A large boar soon got up in the final run, breaking back through the line of the beaters and elephants, with Roscoe and me flat-out in pursuit. Out target came back to us rather quickly and we both reached for him together in one dual swooping lunge. My spearpoint hit the boar’s quarter, turning him so that Roscoe’s thrust hit the ground - bad luck for him. We both stopped, dismounted and Roscoe sportingly wrung my hand whilst the Umpire, Mr. Lobb Parr, signalled with his flag to the line of elephants “Granite wins”. It was a great moment for me, only made possibly by my marvellous horse - for he had won the Kadir Cup.
That night, in the large tented camp under the mango trees, and with all the elephants lined up as a background in the light of the bonfires, a last-day party was held and as the lucky rider, I was obliged to attempt the tradition Hog-hunter’s song - the first verse of which was "Over the valley, and over the level Through the rough jungle now go like the devil There's a nullah in front, but a boar as well. So sit down in your saddle and ride like hell!"
Later back at the Skinner’s Horse base at Lucknow, a further party was held for the occasion.

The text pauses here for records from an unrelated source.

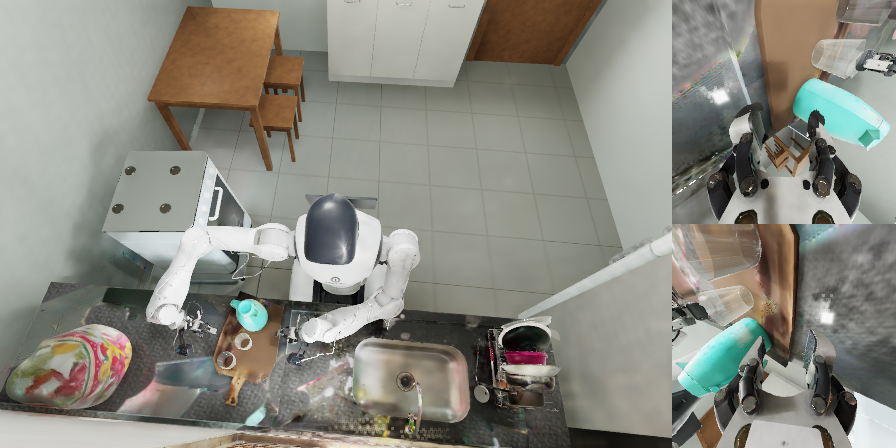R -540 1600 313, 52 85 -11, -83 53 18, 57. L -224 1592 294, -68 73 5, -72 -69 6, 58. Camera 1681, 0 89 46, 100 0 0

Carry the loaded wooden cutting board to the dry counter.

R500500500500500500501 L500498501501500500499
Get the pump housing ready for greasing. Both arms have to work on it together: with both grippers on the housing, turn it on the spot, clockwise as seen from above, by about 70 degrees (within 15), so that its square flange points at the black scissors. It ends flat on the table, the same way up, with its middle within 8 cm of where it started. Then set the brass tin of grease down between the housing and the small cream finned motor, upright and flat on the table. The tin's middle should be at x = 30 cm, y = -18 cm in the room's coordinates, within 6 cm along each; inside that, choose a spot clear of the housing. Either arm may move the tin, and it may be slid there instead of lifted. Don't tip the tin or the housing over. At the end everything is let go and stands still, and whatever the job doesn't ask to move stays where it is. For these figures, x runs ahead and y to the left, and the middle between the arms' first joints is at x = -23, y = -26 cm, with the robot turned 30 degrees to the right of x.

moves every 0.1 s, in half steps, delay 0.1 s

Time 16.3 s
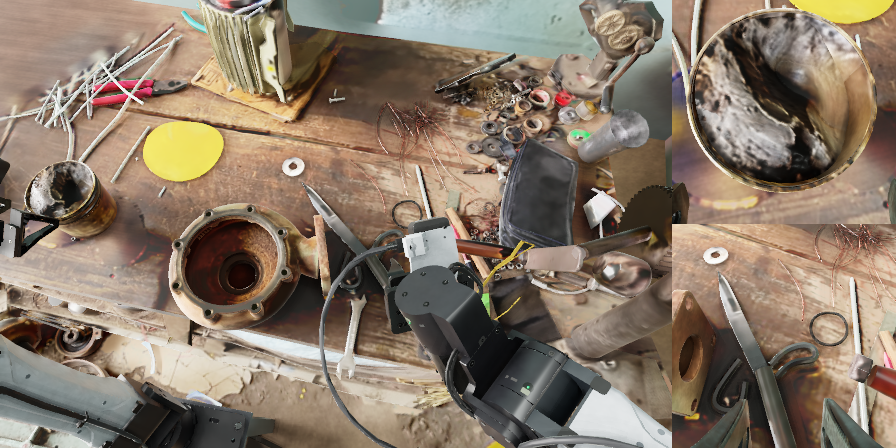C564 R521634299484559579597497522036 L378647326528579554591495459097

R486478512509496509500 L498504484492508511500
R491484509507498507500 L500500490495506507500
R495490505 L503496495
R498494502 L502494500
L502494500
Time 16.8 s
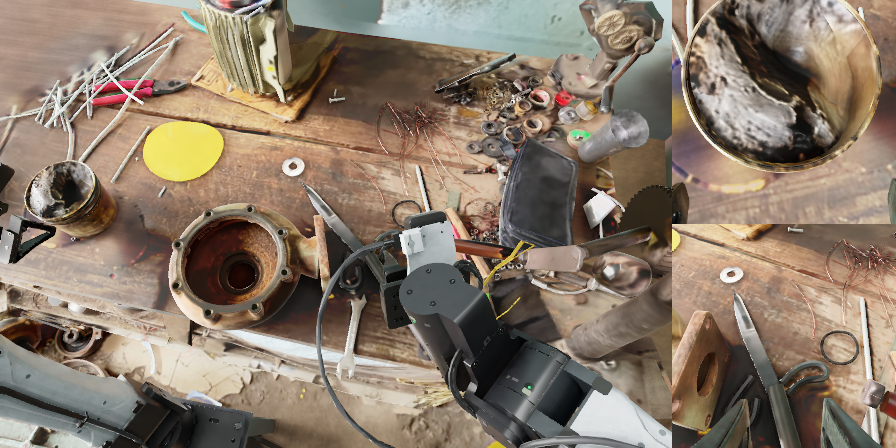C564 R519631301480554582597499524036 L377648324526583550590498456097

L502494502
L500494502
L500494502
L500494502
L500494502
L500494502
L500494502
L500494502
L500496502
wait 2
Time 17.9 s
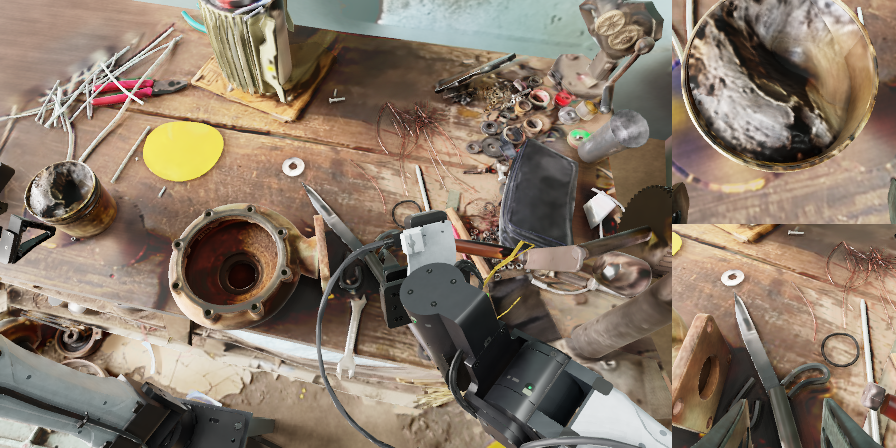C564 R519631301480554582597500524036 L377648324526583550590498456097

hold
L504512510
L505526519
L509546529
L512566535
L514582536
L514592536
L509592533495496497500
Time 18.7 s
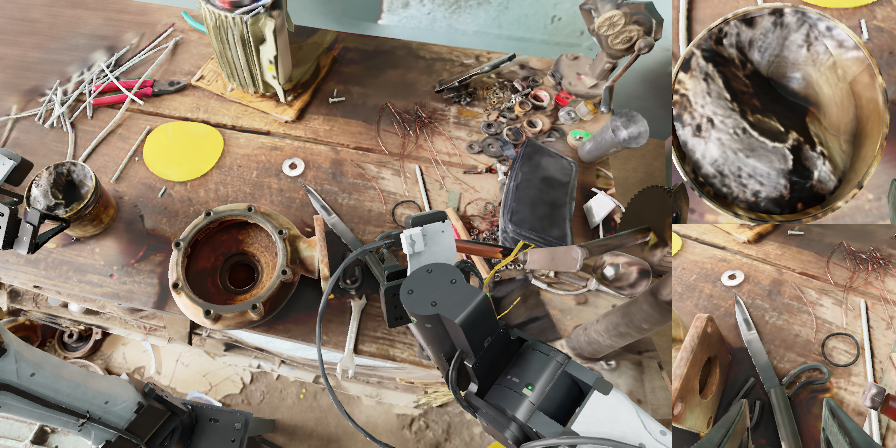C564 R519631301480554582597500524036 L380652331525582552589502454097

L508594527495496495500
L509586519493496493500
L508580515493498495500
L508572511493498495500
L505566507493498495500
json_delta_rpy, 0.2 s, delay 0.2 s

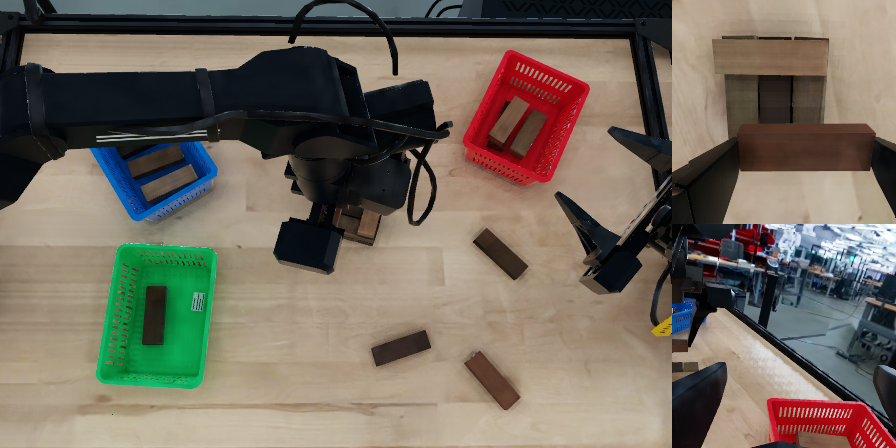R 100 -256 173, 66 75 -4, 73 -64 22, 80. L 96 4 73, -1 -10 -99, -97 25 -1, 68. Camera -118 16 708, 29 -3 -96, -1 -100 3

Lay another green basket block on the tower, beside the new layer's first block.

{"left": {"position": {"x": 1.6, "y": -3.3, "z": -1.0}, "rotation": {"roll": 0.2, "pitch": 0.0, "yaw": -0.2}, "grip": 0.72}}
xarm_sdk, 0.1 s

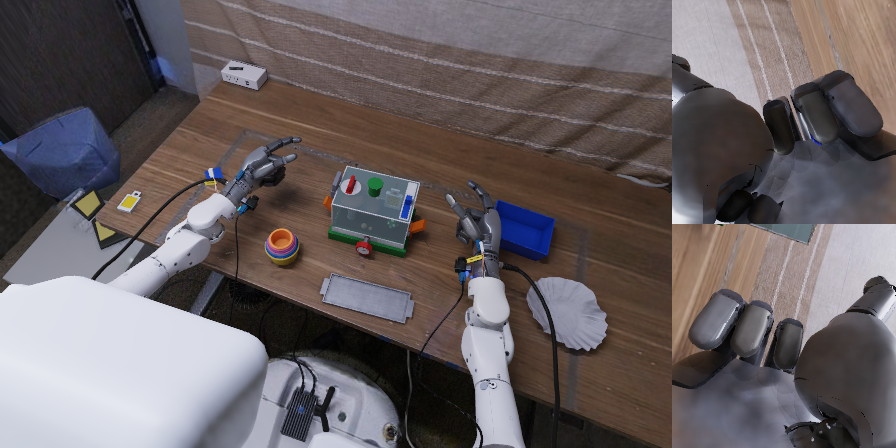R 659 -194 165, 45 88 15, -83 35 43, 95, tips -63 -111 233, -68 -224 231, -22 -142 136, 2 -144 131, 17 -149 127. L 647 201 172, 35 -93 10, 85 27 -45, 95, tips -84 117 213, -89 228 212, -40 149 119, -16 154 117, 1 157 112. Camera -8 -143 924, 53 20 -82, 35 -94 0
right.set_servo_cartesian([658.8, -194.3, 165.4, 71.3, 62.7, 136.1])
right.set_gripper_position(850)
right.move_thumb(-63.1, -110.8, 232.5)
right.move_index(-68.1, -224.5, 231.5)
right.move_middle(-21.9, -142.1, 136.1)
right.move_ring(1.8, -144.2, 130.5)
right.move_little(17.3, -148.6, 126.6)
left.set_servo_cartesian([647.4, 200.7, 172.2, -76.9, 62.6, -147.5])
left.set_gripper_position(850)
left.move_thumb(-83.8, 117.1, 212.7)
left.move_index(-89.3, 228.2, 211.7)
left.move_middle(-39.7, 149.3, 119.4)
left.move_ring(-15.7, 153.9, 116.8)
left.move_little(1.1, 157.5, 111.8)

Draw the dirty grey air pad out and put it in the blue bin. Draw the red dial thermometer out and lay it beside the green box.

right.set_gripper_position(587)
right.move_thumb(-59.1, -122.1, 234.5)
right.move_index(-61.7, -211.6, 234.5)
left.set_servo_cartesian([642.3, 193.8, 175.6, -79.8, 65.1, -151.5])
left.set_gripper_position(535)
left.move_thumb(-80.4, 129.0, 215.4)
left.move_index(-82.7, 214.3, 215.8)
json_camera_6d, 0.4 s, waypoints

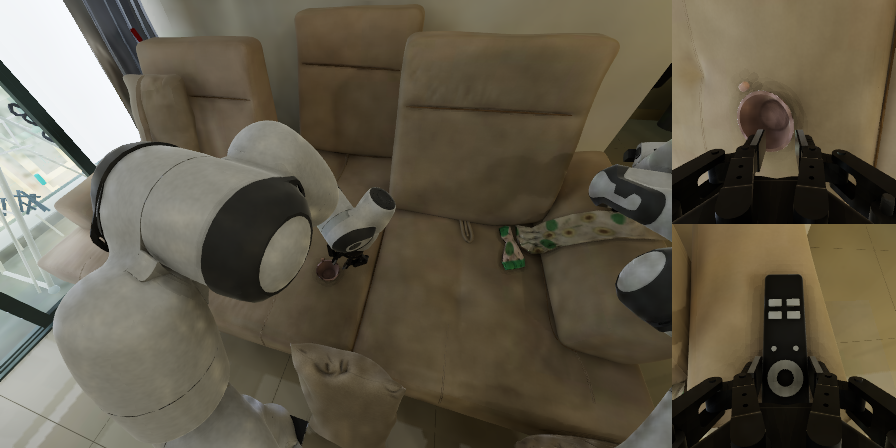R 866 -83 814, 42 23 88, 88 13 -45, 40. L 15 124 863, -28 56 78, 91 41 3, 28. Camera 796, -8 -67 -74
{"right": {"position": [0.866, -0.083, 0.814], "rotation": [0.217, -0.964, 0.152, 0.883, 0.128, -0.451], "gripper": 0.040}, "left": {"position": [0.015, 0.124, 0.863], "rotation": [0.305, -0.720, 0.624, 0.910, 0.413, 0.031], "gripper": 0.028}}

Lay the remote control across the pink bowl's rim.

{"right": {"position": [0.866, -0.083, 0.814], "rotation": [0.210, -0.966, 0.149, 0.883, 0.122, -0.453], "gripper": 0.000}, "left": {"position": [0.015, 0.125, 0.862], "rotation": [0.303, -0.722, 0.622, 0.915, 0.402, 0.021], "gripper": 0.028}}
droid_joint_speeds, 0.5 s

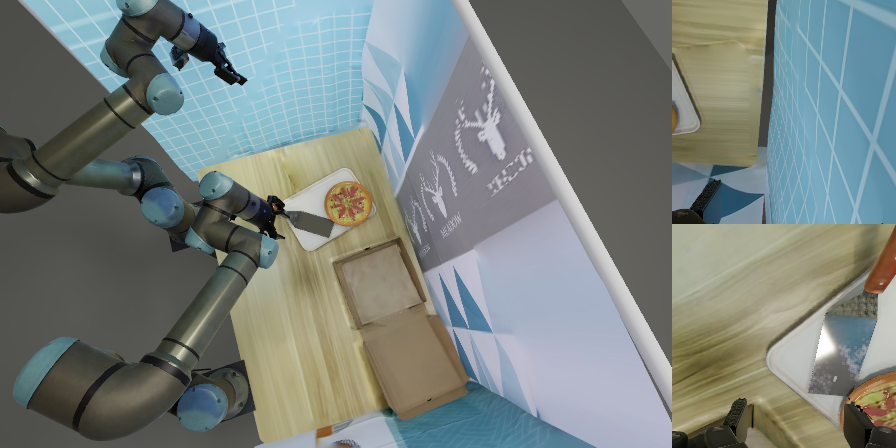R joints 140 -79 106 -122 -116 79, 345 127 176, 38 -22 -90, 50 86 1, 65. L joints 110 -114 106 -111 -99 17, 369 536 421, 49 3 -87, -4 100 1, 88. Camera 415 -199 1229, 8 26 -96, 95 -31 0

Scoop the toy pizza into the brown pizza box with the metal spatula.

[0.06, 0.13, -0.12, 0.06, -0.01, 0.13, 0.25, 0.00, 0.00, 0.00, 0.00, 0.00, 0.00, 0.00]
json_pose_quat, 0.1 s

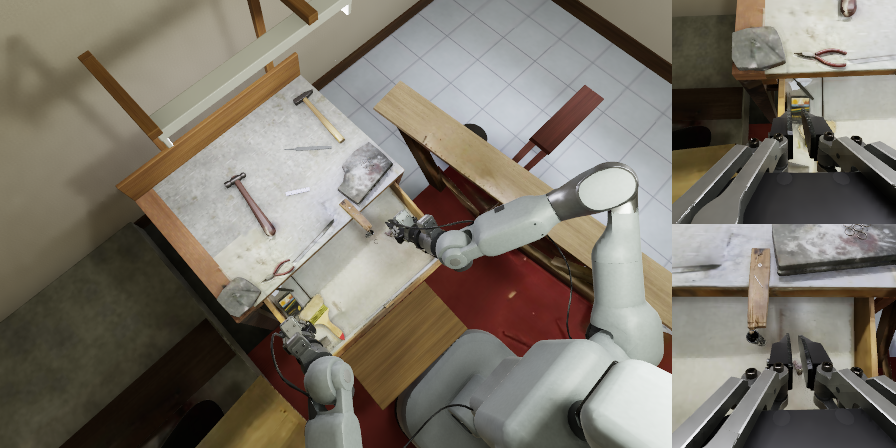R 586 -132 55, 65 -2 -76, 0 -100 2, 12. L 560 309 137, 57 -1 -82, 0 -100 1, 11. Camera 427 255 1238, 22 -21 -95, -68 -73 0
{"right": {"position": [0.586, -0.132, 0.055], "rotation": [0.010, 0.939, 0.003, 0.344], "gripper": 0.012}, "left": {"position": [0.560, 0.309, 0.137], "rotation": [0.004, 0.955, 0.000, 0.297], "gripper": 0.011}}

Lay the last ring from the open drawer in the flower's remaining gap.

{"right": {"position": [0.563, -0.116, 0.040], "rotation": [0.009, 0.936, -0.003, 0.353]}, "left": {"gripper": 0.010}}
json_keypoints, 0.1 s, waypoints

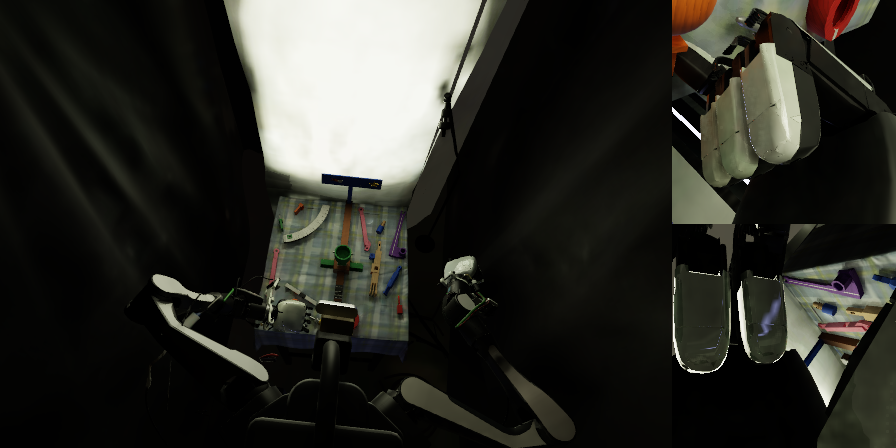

The Kadir Cup Challenge Trophy is now on permanent display on the first floor of the Cavalry and Guards Club, with the names of all the winning horses and their riders.
Armstrong was promoted to Captain on 1st August 1938, he saw service during the operations on the North West Frontier in Waziristan which lasted from 16th December 1937 to 1st January 1940, and then saw service during the Second World War in the Middle East and Burma most probably with the Indian Armoured Corps. Promoted to War Substantive Major on 17th November 1943, he saw service as an acting Lieutenant Colonel from 17th August 1943 through to 16th November 1943, and was promoted to temporary Lieutenant Colonel on 17th November 1943. Armstrong returned to live in Hove, where he lived at 23 Brunswick Square, and died on 23rd December 1961.